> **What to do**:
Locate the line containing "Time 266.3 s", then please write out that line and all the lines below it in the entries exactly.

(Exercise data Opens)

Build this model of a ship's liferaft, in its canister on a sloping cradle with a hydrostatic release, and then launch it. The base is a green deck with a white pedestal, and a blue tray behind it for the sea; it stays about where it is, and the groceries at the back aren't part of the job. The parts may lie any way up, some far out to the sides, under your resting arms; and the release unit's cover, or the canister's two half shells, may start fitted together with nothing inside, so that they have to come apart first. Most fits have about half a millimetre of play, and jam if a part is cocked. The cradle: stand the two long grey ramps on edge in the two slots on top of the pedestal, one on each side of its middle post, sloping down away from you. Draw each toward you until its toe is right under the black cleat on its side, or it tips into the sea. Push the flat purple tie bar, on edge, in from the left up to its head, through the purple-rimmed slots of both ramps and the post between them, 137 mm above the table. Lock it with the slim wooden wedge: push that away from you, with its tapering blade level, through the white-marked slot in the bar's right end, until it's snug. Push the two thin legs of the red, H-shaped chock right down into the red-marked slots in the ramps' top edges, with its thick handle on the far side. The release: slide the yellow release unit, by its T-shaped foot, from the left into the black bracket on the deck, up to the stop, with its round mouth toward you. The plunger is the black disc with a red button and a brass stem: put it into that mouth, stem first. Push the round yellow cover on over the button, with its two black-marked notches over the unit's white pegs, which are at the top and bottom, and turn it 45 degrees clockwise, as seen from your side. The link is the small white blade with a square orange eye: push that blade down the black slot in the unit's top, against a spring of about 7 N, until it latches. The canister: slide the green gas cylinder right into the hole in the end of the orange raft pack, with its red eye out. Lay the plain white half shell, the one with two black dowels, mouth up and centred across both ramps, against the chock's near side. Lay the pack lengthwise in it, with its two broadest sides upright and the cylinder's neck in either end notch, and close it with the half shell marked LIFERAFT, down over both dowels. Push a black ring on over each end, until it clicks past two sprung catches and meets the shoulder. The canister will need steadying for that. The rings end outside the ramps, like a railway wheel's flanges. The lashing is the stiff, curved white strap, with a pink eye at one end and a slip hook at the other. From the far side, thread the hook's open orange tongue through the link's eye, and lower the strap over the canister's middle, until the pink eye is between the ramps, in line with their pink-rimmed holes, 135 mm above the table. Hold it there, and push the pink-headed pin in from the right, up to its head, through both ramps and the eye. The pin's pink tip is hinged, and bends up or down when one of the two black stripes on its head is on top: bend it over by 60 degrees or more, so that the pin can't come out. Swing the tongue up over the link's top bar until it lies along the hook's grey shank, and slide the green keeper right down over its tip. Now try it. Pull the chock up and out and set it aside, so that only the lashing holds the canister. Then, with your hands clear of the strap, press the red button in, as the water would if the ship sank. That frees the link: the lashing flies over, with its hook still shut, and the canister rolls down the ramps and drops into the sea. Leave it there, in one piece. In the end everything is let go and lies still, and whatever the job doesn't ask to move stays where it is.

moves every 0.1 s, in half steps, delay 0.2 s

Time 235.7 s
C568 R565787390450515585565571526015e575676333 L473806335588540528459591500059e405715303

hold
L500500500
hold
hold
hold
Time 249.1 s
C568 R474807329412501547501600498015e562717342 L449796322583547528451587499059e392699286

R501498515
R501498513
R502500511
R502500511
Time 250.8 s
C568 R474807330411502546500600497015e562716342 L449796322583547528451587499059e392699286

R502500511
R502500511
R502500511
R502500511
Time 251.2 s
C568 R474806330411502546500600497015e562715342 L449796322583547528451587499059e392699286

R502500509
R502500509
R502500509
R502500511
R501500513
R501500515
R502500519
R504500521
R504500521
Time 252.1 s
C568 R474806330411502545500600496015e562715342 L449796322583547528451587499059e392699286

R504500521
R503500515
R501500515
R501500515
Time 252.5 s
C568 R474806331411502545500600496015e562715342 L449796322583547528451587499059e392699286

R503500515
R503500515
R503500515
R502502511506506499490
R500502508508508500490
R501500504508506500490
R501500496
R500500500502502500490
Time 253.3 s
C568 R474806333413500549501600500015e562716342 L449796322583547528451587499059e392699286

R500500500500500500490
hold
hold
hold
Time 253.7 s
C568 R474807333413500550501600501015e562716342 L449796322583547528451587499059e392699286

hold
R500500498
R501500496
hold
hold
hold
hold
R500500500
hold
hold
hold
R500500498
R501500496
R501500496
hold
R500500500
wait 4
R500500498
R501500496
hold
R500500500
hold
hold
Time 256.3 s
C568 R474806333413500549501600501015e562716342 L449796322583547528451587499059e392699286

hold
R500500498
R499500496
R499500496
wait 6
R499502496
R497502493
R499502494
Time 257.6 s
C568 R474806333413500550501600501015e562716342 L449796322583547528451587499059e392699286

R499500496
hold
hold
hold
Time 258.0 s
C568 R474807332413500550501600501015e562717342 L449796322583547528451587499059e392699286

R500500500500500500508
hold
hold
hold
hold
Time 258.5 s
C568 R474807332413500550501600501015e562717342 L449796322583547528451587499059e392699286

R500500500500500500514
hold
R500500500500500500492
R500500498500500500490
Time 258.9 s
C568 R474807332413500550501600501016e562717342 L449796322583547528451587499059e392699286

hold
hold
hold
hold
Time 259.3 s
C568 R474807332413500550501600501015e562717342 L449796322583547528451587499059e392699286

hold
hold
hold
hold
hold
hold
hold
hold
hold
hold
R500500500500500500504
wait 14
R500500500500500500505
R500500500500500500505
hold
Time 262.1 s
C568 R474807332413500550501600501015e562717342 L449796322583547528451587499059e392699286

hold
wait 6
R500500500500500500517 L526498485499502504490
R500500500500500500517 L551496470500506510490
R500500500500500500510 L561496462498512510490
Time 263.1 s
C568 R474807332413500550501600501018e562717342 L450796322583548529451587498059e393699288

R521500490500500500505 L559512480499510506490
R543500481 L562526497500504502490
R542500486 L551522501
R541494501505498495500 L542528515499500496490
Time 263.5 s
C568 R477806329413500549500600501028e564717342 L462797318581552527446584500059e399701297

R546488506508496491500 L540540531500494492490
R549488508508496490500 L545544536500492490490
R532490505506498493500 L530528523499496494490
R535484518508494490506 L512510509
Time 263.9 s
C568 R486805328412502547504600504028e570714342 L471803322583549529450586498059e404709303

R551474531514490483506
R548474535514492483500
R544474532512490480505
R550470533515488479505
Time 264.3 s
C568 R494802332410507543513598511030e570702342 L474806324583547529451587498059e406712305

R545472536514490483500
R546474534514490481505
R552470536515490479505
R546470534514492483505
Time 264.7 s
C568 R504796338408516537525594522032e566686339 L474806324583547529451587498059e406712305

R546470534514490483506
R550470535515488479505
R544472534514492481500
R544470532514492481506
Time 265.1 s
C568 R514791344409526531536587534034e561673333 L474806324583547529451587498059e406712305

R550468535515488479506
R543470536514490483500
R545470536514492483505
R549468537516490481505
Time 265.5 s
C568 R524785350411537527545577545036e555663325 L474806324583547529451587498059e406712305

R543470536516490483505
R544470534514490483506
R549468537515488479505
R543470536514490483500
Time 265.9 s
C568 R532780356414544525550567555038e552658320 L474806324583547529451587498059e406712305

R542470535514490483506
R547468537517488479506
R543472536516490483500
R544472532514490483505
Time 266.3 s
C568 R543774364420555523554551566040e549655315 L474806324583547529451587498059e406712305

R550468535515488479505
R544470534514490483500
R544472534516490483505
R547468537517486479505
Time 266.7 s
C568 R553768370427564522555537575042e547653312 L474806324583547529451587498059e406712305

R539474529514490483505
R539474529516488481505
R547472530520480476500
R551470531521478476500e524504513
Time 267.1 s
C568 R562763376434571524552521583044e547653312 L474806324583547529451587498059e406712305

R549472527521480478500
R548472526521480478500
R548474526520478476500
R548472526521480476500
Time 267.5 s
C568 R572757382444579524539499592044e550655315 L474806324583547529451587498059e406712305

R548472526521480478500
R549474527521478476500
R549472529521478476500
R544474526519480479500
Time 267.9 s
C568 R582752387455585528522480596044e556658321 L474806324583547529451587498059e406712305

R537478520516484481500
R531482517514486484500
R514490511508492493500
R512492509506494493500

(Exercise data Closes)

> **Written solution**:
Time 266.3 s
C568 R543774364420555523554551566040e549655315 L474806324583547529451587498059e406712305

R550468535515488479505
R544470534514490483500
R544472534516490483505
R547468537517486479505
Time 266.7 s
C568 R553768370427564522555537575042e547653312 L474806324583547529451587498059e406712305

R539474529514490483505
R539474529516488481505
R547472530520480476500
R551470531521478476500e524504513
Time 267.1 s
C568 R562763376434571524552521583044e547653312 L474806324583547529451587498059e406712305

R549472527521480478500
R548472526521480478500
R548474526520478476500
R548472526521480476500
Time 267.5 s
C568 R572757382444579524539499592044e550655315 L474806324583547529451587498059e406712305

R548472526521480478500
R549474527521478476500
R549472529521478476500
R544474526519480479500
Time 267.9 s
C568 R582752387455585528522480596044e556658321 L474806324583547529451587498059e406712305

R537478520516484481500
R531482517514486484500
R514490511508492493500
R512492509506494493500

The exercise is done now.